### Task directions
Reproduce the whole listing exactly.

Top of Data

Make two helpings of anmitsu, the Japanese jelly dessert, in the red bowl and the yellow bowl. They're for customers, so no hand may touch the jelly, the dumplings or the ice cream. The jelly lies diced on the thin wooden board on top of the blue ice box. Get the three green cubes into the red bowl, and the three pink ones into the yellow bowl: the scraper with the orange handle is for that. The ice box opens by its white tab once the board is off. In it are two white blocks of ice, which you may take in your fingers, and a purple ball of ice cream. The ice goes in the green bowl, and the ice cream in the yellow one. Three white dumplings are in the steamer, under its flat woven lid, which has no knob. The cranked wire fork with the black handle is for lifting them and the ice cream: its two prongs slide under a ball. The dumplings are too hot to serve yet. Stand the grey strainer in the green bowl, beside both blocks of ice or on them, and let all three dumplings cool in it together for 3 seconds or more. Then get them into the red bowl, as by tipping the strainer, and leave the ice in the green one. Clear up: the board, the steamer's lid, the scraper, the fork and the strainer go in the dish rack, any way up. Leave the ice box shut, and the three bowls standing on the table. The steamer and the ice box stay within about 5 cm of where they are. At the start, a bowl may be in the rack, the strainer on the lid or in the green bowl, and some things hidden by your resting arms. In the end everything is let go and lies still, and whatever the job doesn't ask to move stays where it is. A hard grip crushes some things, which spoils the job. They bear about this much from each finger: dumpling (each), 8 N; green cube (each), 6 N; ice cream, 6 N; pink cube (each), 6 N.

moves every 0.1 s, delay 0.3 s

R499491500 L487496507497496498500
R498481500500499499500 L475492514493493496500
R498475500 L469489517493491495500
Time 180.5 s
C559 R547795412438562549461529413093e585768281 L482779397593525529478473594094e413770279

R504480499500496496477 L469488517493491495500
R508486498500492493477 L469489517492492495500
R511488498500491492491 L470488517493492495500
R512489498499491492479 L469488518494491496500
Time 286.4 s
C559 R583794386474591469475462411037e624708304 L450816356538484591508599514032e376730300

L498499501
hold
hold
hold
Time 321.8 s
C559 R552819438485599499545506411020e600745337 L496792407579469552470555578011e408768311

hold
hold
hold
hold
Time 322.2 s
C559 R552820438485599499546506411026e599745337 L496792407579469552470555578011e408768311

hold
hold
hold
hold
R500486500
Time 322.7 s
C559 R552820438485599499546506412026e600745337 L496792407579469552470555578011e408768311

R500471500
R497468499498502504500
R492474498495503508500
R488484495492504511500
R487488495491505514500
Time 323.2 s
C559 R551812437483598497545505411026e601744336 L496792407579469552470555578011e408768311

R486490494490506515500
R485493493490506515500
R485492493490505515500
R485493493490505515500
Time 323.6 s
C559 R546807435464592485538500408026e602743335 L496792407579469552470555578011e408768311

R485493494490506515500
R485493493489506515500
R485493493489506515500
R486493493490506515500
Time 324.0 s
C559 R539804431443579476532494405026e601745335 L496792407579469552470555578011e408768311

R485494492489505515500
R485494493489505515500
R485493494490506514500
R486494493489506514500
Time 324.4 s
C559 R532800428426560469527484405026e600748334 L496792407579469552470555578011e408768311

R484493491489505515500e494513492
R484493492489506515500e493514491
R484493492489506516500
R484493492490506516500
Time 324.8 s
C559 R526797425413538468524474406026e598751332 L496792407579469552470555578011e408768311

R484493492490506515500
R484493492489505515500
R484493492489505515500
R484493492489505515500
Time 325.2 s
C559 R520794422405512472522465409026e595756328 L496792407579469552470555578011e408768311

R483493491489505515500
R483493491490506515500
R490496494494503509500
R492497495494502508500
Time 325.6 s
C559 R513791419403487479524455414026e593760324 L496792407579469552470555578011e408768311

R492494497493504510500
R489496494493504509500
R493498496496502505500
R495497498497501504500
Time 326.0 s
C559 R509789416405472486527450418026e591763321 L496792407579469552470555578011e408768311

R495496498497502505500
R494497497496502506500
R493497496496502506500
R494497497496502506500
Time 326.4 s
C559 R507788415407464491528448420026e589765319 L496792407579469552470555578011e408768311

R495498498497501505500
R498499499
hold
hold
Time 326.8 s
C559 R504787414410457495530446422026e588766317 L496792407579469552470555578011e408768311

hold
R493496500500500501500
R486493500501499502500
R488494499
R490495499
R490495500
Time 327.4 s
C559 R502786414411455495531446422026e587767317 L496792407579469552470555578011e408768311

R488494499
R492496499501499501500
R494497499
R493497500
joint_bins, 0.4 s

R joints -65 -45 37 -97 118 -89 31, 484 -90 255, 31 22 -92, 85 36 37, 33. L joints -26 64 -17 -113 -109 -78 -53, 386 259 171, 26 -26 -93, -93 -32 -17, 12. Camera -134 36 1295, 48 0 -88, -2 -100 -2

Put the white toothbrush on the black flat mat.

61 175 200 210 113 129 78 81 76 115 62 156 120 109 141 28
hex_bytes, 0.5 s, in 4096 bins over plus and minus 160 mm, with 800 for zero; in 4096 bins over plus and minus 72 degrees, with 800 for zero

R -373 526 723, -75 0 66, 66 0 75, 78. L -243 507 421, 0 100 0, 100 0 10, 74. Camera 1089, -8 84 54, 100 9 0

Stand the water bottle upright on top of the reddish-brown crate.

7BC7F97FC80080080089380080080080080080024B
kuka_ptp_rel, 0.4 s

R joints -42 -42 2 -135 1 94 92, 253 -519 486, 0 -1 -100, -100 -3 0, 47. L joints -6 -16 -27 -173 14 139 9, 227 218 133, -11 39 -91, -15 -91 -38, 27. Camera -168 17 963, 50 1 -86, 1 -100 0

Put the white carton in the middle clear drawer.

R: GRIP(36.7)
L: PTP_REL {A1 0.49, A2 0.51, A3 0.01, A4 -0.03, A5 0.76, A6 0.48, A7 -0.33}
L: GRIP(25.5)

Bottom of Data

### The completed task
Make two helpings of anmitsu, the Japanese jelly dessert, in the red bowl and the yellow bowl. They're for customers, so no hand may touch the jelly, the dumplings or the ice cream. The jelly lies diced on the thin wooden board on top of the blue ice box. Get the three green cubes into the red bowl, and the three pink ones into the yellow bowl: the scraper with the orange handle is for that. The ice box opens by its white tab once the board is off. In it are two white blocks of ice, which you may take in your fingers, and a purple ball of ice cream. The ice goes in the green bowl, and the ice cream in the yellow one. Three white dumplings are in the steamer, under its flat woven lid, which has no knob. The cranked wire fork with the black handle is for lifting them and the ice cream: its two prongs slide under a ball. The dumplings are too hot to serve yet. Stand the grey strainer in the green bowl, beside both blocks of ice or on them, and let all three dumplings cool in it together for 3 seconds or more. Then get them into the red bowl, as by tipping the strainer, and leave the ice in the green one. Clear up: the board, the steamer's lid, the scraper, the fork and the strainer go in the dish rack, any way up. Leave the ice box shut, and the three bowls standing on the table. The steamer and the ice box stay within about 5 cm of where they are. At the start, a bowl may be in the rack, the strainer on the lid or in the green bowl, and some things hidden by your resting arms. In the end everything is let go and lies still, and whatever the job doesn't ask to move stays where it is. A hard grip crushes some things, which spoils the job. They bear about this much from each finger: dumpling (each), 8 N; green cube (each), 6 N; ice cream, 6 N; pink cube (each), 6 N.

moves every 0.1 s, delay 0.3 s

R499491500 L487496507497496498500
R498481500500499499500 L475492514493493496500
R498475500 L469489517493491495500
Time 180.5 s
C559 R547795412438562549461529413093e585768281 L482779397593525529478473594094e413770279

R504480499500496496477 L469488517493491495500
R508486498500492493477 L469489517492492495500
R511488498500491492491 L470488517493492495500
R512489498499491492479 L469488518494491496500
Time 286.4 s
C559 R583794386474591469475462411037e624708304 L450816356538484591508599514032e376730300

L498499501
hold
hold
hold
Time 321.8 s
C559 R552819438485599499545506411020e600745337 L496792407579469552470555578011e408768311

hold
hold
hold
hold
Time 322.2 s
C559 R552820438485599499546506411026e599745337 L496792407579469552470555578011e408768311

hold
hold
hold
hold
R500486500
Time 322.7 s
C559 R552820438485599499546506412026e600745337 L496792407579469552470555578011e408768311

R500471500
R497468499498502504500
R492474498495503508500
R488484495492504511500
R487488495491505514500
Time 323.2 s
C559 R551812437483598497545505411026e601744336 L496792407579469552470555578011e408768311

R486490494490506515500
R485493493490506515500
R485492493490505515500
R485493493490505515500
Time 323.6 s
C559 R546807435464592485538500408026e602743335 L496792407579469552470555578011e408768311

R485493494490506515500
R485493493489506515500
R485493493489506515500
R486493493490506515500
Time 324.0 s
C559 R539804431443579476532494405026e601745335 L496792407579469552470555578011e408768311

R485494492489505515500
R485494493489505515500
R485493494490506514500
R486494493489506514500
Time 324.4 s
C559 R532800428426560469527484405026e600748334 L496792407579469552470555578011e408768311

R484493491489505515500e494513492
R484493492489506515500e493514491
R484493492489506516500
R484493492490506516500
Time 324.8 s
C559 R526797425413538468524474406026e598751332 L496792407579469552470555578011e408768311

R484493492490506515500
R484493492489505515500
R484493492489505515500
R484493492489505515500
Time 325.2 s
C559 R520794422405512472522465409026e595756328 L496792407579469552470555578011e408768311

R483493491489505515500
R483493491490506515500
R490496494494503509500
R492497495494502508500
Time 325.6 s
C559 R513791419403487479524455414026e593760324 L496792407579469552470555578011e408768311

R492494497493504510500
R489496494493504509500
R493498496496502505500
R495497498497501504500
Time 326.0 s
C559 R509789416405472486527450418026e591763321 L496792407579469552470555578011e408768311

R495496498497502505500
R494497497496502506500
R493497496496502506500
R494497497496502506500
Time 326.4 s
C559 R507788415407464491528448420026e589765319 L496792407579469552470555578011e408768311

R495498498497501505500
R498499499
hold
hold
Time 326.8 s
C559 R504787414410457495530446422026e588766317 L496792407579469552470555578011e408768311

hold
R493496500500500501500
R486493500501499502500
R488494499
R490495499
R490495500
Time 327.4 s
C559 R502786414411455495531446422026e587767317 L496792407579469552470555578011e408768311

R488494499
R492496499501499501500
R494497499
R493497500
joint_bins, 0.4 s

R joints -65 -45 37 -97 118 -89 31, 484 -90 255, 31 22 -92, 85 36 37, 33. L joints -26 64 -17 -113 -109 -78 -53, 386 259 171, 26 -26 -93, -93 -32 -17, 12. Camera -134 36 1295, 48 0 -88, -2 -100 -2

Put the white toothbrush on the black flat mat.

61 175 200 210 113 129 78 81 76 115 62 156 120 109 141 28
hex_bytes, 0.5 s, in 4096 bins over plus and minus 160 mm, with 800 for zero; in 4096 bins over plus and minus 72 degrees, with 800 for zero

R -373 526 723, -75 0 66, 66 0 75, 78. L -243 507 421, 0 100 0, 100 0 10, 74. Camera 1089, -8 84 54, 100 9 0

Stand the water bottle upright on top of the reddish-brown crate.

7BC7F97FC80080080089380080080080080080024B
kuka_ptp_rel, 0.4 s

R joints -42 -42 2 -135 1 94 92, 253 -519 486, 0 -1 -100, -100 -3 0, 47. L joints -6 -16 -27 -173 14 139 9, 227 218 133, -11 39 -91, -15 -91 -38, 27. Camera -168 17 963, 50 1 -86, 1 -100 0

Put the white carton in the middle clear drawer.

R: GRIP(36.7)
L: PTP_REL {A1 0.49, A2 0.51, A3 0.01, A4 -0.03, A5 0.76, A6 0.48, A7 -0.33}
L: GRIP(25.5)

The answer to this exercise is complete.